Caputo’s descriptions of the places he and his wife, Leslie, visit are fun and even occasionally poetic. His wry sense of humor brightens the book’s plethora of anecdotes. “The Longest Road” even boasts a table of humorous road signs, including the billboard outside Tok, Alaska, that reads: “Ignore This Sign.”

“The Longest Road” contains a fair amount of history, highlighting the places and customs Caputo discovers, as well as descriptions of small, simple things he has learned over his lifetime, such as the process of loading and firing a flintlock rifle.

  The best parts of the book, however, document Caputo’s conversations with the people he meets on his cross-country trip. Susan Wiren, owner and proprietor of three businesses in tiny Chicken, Alaska, discusses the pride she takes in her work (she bakes pies for her restaurant) and emphasizes the dignity of all types of jobs. Carol Springer is a farmer who notes that “it’s not a great evolutionary thing to be so distant from where your food comes from.” And Ansel Woodenknife, a Lakota Indian, opened a restaurant in the Badlands of South Dakota that became famous for its fry bread and made an appearance on the Food Channel.

  Ultimately, though, the answers to the question at the heart of “The Longest Road” – What unites and divides Americans? – fail to inspire.

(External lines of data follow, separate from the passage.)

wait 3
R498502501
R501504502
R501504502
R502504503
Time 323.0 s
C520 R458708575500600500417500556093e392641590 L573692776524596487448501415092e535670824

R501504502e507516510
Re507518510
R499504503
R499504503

Many of the respondents’ answers are underwhelming or obvious: “hope,” “neighbors jumping in and helping” or “the lack of manners and civility.” Even Caputo’s conclusion didn’t strike me as particularly startling – his answer is “conflict.”

Rather than the question Caputo sets out to investigate, readers will likely prefer the stories about people’s lives and dreams, and how they ended up living in the small towns of America.

  Most book clubs would find “The Longest Road” an enjoyable, discussion-provoking selection, particularly those that focus on nonfiction.

Leslie Ashmore is a longtime Mountain View resident who belongs to two book clubs.